Hibata.id – Insiden kekerasan dan upaya pembatasan terhadap jurnalis yang sedang menjalankan tugas peliputan kembali terjadi, kali ini melibatkan seorang Perwira Menengah (Pamen) Polda Gorontalo. Peristiwa tersebut memicu kecaman luas dari berbagai pihak, termasuk komunitas jurnalis di Gorontalo.
Para jurnalis yang tergabung dalam Solidaritas Jurnalis Gorontalo (SJG) menggelar aksi di Mapolda Gorontalo pada Senin (24/12/2024) sebagai bentuk protes atas tindakan tersebut.
Dalam aksi itu, Kapolda Gorontalo, Irjen Pudji Prasetijanto Hadi, secara terbuka menyampaikan permohonan maaf kepada seluruh jurnalis yang merasa dirugikan akibat kelalaian anggotanya. Ia juga berkomitmen mengganti kerusakan alat kerja jurnalis yang terdampak dalam insiden tersebut.
Namun, permintaan maaf dan tawaran ganti rugi dari pihak Polda Gorontalo dinilai belum cukup. Solidaritas Jurnalis Gorontalo merasa sanksi terhadap oknum polisi berpangkat Komisaris Besar (Kombes) itu belum jelas.
Untuk itu, mereka memilih membawa kasus ini ke tingkat yang lebih tinggi dengan melaporkan oknum tersebut langsung ke Divisi Propam Mabes Polri di Jakarta.
Surat laporan resmi itu ditandatangani oleh perwakilan tiga organisasi jurnalis di Gorontalo, yakni Persatuan Wartawan Indonesia (PWI) Gorontalo, Ikatan Jurnalis Televisi Indonesia (IJTI) Gorontalo, dan Aliansi Jurnalis Independen (AJI) Gorontalo.
Laporan tersebut diajukan pada 24 Desember 2024, sebagai bentuk solidaritas dan perjuangan melawan intimidasi terhadap jurnalis.
Sebelumnya, pihak Redaksi RTV Pusat di Jakarta juga telah melaporkan kasus serupa ke Mabes Polri. Salah satu kontributor RTV Gorontalo diduga menjadi korban tindakan represif dan penghalangan kerja jurnalistik oleh Kombes Pol Tony S.P. Sinambela, yang menjabat sebagai Karo Ops Polda Gorontalo.
Tuntutan Penegakan Hukum
Komunitas jurnalis berharap Divisi Propam Mabes Polri dapat segera memproses laporan tersebut secara transparan dan profesional. Langkah ini diambil demi memastikan tidak ada lagi tindakan intimidasi terhadap jurnalis yang tengah menjalankan tugasnya.

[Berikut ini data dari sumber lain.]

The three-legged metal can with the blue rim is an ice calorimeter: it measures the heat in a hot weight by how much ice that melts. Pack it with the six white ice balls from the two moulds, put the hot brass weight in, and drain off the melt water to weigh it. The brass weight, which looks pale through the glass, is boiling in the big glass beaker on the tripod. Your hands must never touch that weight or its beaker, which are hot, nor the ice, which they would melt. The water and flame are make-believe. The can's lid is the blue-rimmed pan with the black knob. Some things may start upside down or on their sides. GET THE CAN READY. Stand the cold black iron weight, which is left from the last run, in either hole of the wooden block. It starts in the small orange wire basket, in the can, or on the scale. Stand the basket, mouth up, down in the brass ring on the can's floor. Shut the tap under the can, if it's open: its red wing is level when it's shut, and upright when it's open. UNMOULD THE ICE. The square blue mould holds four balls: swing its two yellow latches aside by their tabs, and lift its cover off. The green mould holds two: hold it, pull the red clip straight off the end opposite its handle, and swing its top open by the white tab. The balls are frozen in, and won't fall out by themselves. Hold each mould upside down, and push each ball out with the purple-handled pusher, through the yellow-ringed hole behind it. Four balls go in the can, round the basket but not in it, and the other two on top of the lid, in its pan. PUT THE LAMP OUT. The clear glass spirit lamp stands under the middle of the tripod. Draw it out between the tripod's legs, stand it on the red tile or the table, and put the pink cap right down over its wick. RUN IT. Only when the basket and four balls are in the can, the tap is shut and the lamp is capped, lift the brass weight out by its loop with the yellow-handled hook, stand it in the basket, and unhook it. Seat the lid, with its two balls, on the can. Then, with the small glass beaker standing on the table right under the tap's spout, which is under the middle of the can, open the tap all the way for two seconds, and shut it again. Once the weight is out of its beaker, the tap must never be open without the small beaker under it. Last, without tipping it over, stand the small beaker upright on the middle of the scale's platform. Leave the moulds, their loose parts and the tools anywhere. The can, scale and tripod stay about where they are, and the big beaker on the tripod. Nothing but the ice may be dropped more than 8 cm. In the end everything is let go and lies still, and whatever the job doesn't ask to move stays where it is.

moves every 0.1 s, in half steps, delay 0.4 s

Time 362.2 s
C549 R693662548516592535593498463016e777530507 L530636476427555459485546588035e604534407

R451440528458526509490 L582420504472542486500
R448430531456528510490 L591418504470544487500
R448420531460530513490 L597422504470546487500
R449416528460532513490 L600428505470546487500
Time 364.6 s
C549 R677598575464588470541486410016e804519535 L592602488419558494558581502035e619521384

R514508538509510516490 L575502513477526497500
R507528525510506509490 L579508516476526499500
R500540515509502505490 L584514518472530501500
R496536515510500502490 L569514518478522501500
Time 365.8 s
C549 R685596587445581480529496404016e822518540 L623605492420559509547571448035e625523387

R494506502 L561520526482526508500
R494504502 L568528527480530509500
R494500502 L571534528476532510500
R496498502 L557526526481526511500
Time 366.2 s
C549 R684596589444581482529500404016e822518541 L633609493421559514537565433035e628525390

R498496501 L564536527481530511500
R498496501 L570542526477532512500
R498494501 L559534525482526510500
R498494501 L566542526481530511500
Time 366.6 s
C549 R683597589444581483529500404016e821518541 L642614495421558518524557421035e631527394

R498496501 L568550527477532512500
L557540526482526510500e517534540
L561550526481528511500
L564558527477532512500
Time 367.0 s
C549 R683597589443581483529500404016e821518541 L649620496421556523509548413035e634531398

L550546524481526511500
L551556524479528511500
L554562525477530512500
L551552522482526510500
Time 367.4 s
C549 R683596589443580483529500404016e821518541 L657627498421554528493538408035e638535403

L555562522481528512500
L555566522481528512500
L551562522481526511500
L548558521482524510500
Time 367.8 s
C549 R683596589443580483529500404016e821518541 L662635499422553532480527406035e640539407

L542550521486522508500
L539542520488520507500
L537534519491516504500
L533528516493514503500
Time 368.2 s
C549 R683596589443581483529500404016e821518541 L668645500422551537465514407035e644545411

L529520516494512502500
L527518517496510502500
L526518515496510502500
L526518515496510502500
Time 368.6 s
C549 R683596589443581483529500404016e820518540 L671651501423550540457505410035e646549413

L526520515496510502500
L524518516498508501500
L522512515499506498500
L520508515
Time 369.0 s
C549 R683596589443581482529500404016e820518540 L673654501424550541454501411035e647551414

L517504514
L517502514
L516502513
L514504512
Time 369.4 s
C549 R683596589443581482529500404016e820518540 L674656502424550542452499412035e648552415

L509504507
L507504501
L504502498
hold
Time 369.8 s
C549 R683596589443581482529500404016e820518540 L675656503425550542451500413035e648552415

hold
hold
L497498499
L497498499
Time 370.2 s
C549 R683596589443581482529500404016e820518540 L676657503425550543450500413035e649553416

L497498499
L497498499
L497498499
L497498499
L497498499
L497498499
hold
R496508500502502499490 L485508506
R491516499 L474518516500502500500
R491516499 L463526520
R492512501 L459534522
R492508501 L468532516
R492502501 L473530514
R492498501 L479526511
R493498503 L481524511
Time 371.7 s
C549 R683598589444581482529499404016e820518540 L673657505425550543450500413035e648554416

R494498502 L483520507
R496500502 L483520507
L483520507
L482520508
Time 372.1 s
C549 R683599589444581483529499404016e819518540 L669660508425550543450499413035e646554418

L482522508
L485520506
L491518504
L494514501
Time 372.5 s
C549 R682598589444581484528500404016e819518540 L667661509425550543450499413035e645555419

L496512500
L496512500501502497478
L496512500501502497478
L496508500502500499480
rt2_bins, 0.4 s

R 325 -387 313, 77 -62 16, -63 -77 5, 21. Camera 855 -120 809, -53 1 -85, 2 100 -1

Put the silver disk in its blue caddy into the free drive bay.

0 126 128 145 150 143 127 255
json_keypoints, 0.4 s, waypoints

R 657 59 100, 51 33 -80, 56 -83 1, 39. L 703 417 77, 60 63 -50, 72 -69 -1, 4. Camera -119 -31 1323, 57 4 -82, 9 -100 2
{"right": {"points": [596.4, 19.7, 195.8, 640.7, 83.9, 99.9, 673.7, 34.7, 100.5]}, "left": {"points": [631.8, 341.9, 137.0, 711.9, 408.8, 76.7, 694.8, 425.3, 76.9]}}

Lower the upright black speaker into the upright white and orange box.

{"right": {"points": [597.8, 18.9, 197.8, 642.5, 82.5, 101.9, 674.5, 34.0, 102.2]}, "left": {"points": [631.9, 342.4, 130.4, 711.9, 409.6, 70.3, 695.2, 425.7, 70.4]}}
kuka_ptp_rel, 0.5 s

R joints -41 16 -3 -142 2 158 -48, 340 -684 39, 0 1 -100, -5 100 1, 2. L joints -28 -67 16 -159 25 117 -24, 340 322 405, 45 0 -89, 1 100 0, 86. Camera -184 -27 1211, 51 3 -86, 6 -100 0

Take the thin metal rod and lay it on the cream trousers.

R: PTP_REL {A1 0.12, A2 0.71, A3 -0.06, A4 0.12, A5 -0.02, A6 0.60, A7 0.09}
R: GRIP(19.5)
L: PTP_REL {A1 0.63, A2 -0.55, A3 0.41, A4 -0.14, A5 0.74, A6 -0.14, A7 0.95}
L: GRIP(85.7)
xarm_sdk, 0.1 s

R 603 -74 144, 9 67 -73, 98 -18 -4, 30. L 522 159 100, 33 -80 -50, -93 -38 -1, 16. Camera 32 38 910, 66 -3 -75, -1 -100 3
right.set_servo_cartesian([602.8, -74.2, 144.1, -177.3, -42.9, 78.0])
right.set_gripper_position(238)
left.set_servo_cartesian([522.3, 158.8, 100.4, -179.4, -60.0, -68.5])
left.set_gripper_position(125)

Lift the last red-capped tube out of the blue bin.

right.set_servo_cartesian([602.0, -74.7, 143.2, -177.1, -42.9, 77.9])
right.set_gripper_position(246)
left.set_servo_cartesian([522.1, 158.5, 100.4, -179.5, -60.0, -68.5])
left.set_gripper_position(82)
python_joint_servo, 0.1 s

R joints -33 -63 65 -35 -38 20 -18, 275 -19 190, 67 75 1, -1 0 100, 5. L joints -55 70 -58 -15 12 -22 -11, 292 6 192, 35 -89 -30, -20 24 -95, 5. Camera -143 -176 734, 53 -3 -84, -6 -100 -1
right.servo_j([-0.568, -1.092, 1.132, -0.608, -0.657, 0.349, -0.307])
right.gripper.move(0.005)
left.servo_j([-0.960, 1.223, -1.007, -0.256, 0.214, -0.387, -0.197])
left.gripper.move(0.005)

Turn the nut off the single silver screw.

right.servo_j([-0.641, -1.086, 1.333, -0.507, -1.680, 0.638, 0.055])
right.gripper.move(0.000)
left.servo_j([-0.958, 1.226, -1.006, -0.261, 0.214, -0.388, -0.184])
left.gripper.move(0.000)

Kejadian ini juga menjadi pengingat pentingnya penegakan hukum terhadap aparat yang melanggar kode etik dan hak-hak dasar profesi jurnalis.
Kebebasan pers, yang dijamin dalam Undang-Undang Nomor 40 Tahun 1999, harus tetap dijaga demi keberlangsungan demokrasi di Indonesia.